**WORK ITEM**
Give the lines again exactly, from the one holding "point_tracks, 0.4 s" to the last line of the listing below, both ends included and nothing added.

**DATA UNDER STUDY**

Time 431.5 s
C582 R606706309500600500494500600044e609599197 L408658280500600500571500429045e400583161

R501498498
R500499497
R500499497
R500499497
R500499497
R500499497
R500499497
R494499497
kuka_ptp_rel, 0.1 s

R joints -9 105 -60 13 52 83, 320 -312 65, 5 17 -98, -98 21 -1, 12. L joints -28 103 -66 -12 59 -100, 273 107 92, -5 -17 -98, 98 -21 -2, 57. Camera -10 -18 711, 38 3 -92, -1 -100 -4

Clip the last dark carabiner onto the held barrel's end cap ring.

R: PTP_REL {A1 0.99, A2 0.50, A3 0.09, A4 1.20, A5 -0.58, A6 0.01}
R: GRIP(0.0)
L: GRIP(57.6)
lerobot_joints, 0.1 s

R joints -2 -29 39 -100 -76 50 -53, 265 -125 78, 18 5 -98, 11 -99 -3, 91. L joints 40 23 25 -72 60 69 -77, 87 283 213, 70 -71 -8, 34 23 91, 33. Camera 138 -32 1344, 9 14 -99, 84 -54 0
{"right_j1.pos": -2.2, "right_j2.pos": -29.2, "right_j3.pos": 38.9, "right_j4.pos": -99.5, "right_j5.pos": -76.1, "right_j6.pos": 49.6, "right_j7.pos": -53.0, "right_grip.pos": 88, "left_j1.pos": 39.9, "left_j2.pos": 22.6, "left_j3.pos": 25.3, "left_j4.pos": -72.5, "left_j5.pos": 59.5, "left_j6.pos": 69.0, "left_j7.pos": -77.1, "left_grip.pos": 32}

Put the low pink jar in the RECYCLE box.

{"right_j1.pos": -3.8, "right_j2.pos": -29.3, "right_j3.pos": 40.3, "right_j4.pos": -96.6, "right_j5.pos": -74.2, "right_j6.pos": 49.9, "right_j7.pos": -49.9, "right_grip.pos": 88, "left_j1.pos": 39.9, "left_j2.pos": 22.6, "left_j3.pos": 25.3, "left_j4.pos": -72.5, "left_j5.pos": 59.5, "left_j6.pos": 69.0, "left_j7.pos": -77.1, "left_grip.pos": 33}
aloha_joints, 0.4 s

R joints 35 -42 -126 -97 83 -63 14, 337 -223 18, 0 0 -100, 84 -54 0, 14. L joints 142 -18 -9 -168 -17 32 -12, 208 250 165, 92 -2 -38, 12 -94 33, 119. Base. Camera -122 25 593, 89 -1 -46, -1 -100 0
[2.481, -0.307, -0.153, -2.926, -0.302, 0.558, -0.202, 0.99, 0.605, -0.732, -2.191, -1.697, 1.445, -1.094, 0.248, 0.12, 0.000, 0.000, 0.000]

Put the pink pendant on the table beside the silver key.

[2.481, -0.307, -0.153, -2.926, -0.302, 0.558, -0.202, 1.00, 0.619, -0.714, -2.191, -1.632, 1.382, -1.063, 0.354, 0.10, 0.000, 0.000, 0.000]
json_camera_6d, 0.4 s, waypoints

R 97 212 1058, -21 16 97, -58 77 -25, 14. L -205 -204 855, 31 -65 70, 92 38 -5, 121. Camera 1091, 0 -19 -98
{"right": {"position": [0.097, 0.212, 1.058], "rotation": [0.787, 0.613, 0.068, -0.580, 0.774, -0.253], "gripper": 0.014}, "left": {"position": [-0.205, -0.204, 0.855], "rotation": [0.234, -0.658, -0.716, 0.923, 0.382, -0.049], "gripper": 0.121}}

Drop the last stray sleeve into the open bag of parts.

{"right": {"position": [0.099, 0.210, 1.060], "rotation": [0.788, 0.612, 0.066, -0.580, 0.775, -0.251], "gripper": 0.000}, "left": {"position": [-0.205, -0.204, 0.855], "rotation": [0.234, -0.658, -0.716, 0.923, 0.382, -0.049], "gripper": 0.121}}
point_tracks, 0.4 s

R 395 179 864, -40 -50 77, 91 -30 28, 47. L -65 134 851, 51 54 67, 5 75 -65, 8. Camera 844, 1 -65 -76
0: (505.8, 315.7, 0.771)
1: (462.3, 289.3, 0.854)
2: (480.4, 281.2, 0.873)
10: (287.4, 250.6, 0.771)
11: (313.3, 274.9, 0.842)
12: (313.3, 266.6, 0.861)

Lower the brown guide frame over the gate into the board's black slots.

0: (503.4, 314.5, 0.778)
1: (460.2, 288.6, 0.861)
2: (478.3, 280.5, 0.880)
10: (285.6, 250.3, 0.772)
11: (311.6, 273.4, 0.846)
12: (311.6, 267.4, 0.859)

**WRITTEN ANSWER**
point_tracks, 0.4 s

R 395 179 864, -40 -50 77, 91 -30 28, 47. L -65 134 851, 51 54 67, 5 75 -65, 8. Camera 844, 1 -65 -76
0: (505.8, 315.7, 0.771)
1: (462.3, 289.3, 0.854)
2: (480.4, 281.2, 0.873)
10: (287.4, 250.6, 0.771)
11: (313.3, 274.9, 0.842)
12: (313.3, 266.6, 0.861)

Lower the brown guide frame over the gate into the board's black slots.

0: (503.4, 314.5, 0.778)
1: (460.2, 288.6, 0.861)
2: (478.3, 280.5, 0.880)
10: (285.6, 250.3, 0.772)
11: (311.6, 273.4, 0.846)
12: (311.6, 267.4, 0.859)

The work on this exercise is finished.